O mesmo Lula da Silva que desrespeitou a soberania das decisões das instituições da Venezuela, hoje fruto dos ataques de Donald Trump volta a descobrir a existência de princípios sagrados como a independência, a inviolabilidade da soberania de um Estado e suas instituições.
Será que Lula da Silva já pediu desculpas a Maduro?
Quem é angolano residente em Luanda, ou quem esteve em Luanda naquele período difícil sabe que fui das primeiras e das pouquíssimas vozes angolanas que defendeu publicamente em emissoras de rádio, em canais de televisão, em jornais e artigos, de que a presidente Dilma Rousseff tinha sofrido um golpe, de que Lula não era corrupto, de que Lula era um preso político, de que os EUA tinham participado nas manobras judiciais que resultaram na prisão de Lula para o afastar das eleições.
Tive cessar a colaboração com uma estação de rádio em Luanda fruto de divergências com o então director de informação da mesma, um indivíduo pró-ocidental irritado com as minhas opiniões. Tive discussões com amigos que achavam que Lula tinha sido condenado por culpa comprovada por corrupção. Tive de enfrentar muitos debates e aborrecimentos nas redes sociais visto que no princípio muita gente não percebia o que de facto estava em curso no Brasil e quem realmente era o Sérgio Moro.
Mesmo estando no outro lado do oceano Atlântico eu acompanhei diariamente o drama dos mais de 500 dias de detenção injusta de Lula e a fidelidade de muitos dos seus apoiantes, como por exemplo o acampamento do MST e vários outros seguidores. De forma modesta eu sentia-me parte da ampla rede internacional de apoio em favor da liberdade de Lula.
Quando Lula da Silva foi posto em liberdade celebrei com júbilo, sentimento que tive a oportunidade de partilhar com milhares de luandenses que ouviam o programa de Rádio em que na época eu colaborava numas das emissoras de rádio na Capital angolana.
Durante as eleições para o terceiro mandato de Lula da Silva, acompanhei o apuramento dos votos com os meus filhos madrugada a dentro. Os meus filhos aprenderam a gostar do Lula não apenas por influência minha, mas porque eu os expliquei sobre o quão porquê importante era apoiar Lula da Silva.
Quando Lula da Silva visitou Angola já investido como presidente neste terceiro mandato, Marcos Uchôa, o seu então reporter presidencial convidou-me para uma entrevista no hotel onde decorriam os actos oficiais. A entrevista aconteceu e chegou a ser publicada no canal oficial da presidência do Brasil. Quando perguntei ao Marcos Uchôa sobre como ele tinha obtido o meu contacto, ele afirmou que o meu nome tinha sido indicado por alguém que considerava que em Luanda eu era a pessoa que mais falava sobre o presidente Lula e todas as questões inerentes. Por esta razão eu era a pessoa certa para falar sobre as relações entre Angola e o Brasil.

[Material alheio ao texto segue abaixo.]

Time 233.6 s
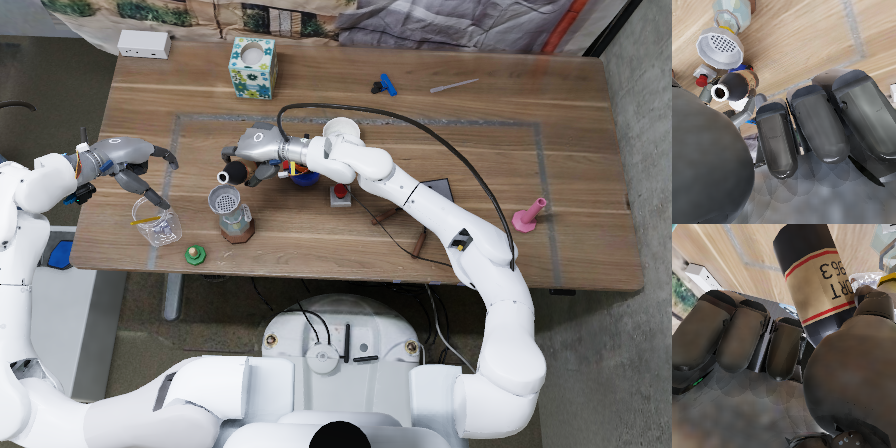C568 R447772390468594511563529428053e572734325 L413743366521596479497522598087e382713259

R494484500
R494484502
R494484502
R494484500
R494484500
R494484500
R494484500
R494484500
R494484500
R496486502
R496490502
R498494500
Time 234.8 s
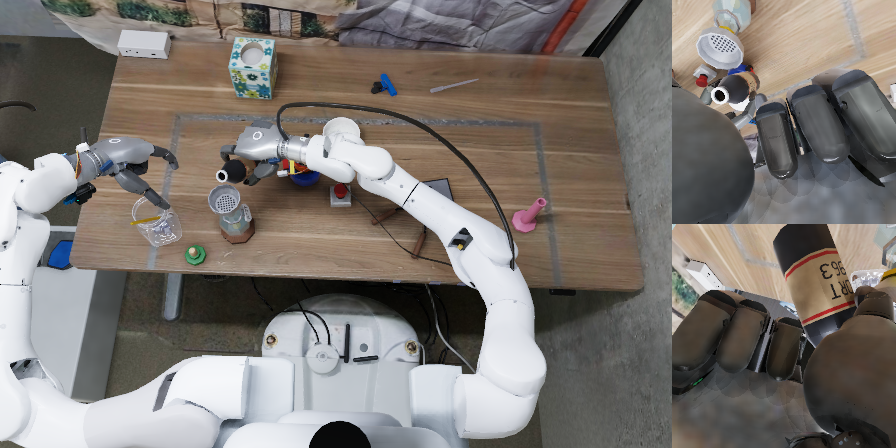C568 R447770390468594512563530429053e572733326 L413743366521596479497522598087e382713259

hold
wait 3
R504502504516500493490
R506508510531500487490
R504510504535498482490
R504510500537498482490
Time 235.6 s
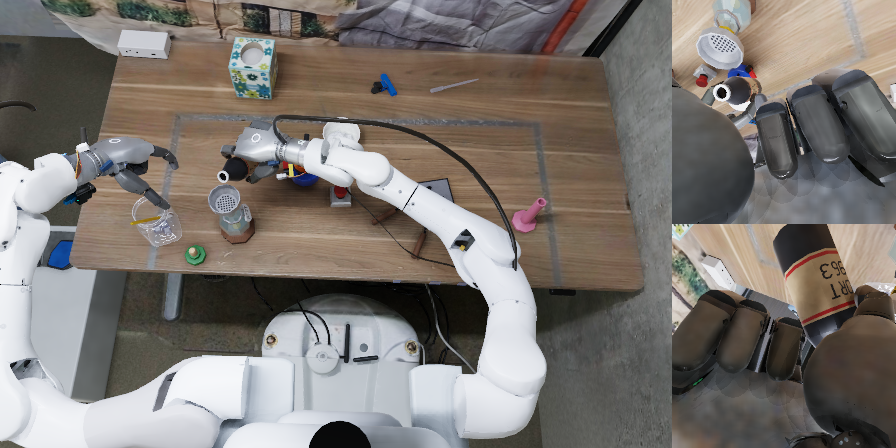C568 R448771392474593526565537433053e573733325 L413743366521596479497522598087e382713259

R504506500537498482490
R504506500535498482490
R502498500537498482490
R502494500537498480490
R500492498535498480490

Dias depois do regresso da delegação brasileira de Luanda para Brasília, Marcos Uchôa enviou-me uma forografia do momento em que o presidente Lula lia um poema escrito por mim em homenagem ao seu Neto Artur, falecido durante o período da prisão de Lula, tendo inclusive este sido impedido de ir ao funeral. Este poema de março de 2019 foi publicado no saite Duplo Expresso, pelo camarada Wellington Calazans (e ainda está online).
Porém, o mesmo Lula da Silva que passou por todas as agruras por obra dos tentáculos do império vestiu ele próprio a camisa de imperialista contra o presidente Nicolas Maduro, desrespeitando a soberania e a independência das instituições venezuelanas. E tão grave quanto isto, este mesmo Lula da Silva impediu o ingresso da Venezuela nos BRICS, agredindo o direito dos venezuelanos ao progresso. Esta é para mim a maior mancha e a maior tragédia no currículo de Lula da Silva.

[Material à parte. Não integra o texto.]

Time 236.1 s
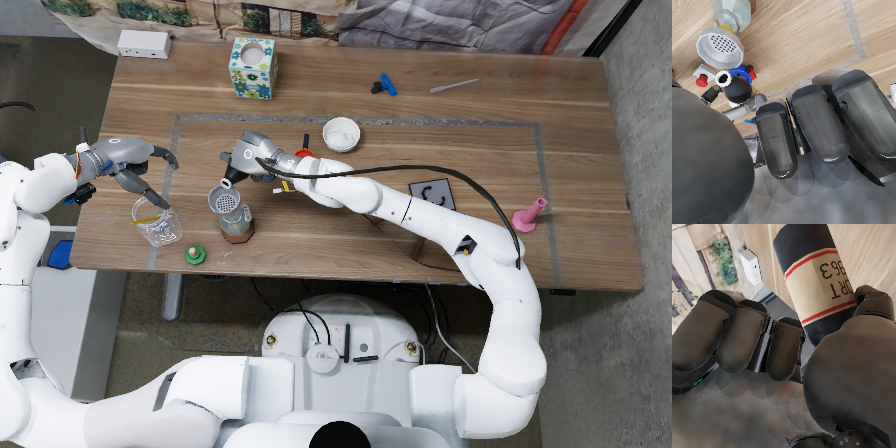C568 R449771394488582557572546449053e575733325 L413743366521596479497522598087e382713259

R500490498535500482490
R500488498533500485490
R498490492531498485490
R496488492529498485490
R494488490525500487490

Eu apoiei Lula da Silva por aquilo que ele representava para o mundo oprimido que luta contra o imperialismo e contra a neocolonialismo. Apoiei Lula pela sua história e sobretudo pelos valores de Esquerda e de progresso vinculados à sua trajectória, até ao dia do seu posicionamento quase fascista contra Nicolas Maduro e contra a soberania da Venezuela.

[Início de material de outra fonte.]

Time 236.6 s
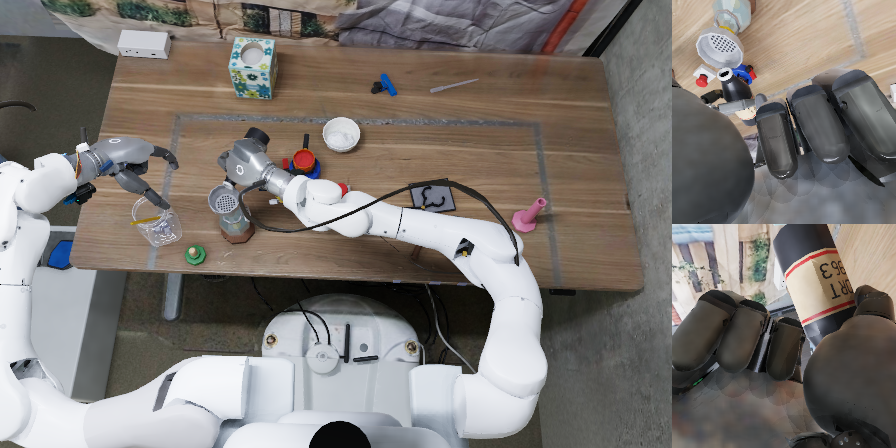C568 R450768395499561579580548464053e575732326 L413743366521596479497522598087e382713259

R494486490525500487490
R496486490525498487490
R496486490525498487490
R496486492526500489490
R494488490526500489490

Como o tempo é o grande mestre e a história sempre cíclica, eis que existe um verdadeiro imperialista e fascista chamado Donald Trump, para recordar a Lula quem ele é de facto e fazê-lo lembrar que "picante no olho do Maduro não é refresco".
Desta feita, enquanto não houver um pedido de desculpas oficiais do presidente Lula da Silva ao presidente Nicolas Maduro, eu nunca mais defenderei Lula.
É verdade que para muitos Lula da Silva contuará sendo um gigante enquanto que eu apenas um anónimo. No entanto, a história do mundo está cheia de gigantes com os pés de barro.